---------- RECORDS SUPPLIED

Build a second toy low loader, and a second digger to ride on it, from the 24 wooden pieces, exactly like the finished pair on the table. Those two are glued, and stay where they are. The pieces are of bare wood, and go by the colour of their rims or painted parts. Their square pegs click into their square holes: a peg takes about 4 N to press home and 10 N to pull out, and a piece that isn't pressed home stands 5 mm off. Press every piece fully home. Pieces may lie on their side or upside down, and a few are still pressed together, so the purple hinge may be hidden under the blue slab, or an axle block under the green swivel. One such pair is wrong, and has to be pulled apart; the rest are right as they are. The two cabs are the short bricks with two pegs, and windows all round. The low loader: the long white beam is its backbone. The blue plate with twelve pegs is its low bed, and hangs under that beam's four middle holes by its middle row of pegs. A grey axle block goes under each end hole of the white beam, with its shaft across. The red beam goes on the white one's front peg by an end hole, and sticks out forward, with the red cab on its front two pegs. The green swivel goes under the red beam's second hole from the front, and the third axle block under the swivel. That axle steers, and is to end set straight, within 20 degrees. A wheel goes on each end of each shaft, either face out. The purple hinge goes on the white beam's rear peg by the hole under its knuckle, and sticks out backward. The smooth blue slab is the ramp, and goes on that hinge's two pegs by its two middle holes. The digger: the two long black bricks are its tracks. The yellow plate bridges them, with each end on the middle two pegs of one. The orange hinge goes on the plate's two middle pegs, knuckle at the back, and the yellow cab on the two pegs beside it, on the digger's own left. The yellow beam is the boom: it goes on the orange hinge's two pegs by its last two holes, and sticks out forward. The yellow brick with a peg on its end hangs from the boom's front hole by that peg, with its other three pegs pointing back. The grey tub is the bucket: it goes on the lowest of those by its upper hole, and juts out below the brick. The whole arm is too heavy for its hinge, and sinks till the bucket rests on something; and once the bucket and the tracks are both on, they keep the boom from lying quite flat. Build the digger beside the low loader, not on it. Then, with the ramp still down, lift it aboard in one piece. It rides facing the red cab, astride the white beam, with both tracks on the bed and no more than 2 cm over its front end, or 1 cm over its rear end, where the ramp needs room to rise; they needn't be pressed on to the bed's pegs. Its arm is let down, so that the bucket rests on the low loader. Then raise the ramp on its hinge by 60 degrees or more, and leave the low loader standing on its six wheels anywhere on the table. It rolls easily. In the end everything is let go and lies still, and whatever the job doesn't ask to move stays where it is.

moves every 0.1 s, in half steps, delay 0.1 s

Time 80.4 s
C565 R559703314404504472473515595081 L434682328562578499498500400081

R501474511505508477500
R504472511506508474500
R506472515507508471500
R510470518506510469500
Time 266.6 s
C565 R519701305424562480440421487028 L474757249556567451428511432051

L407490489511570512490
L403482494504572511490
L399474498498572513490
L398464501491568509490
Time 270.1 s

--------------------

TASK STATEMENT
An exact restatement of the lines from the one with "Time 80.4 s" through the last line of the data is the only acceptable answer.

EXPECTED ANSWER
Time 80.4 s
C565 R559703314404504472473515595081 L434682328562578499498500400081

R501474511505508477500
R504472511506508474500
R506472515507508471500
R510470518506510469500
Time 266.6 s
C565 R519701305424562480440421487028 L474757249556567451428511432051

L407490489511570512490
L403482494504572511490
L399474498498572513490
L398464501491568509490
Time 270.1 s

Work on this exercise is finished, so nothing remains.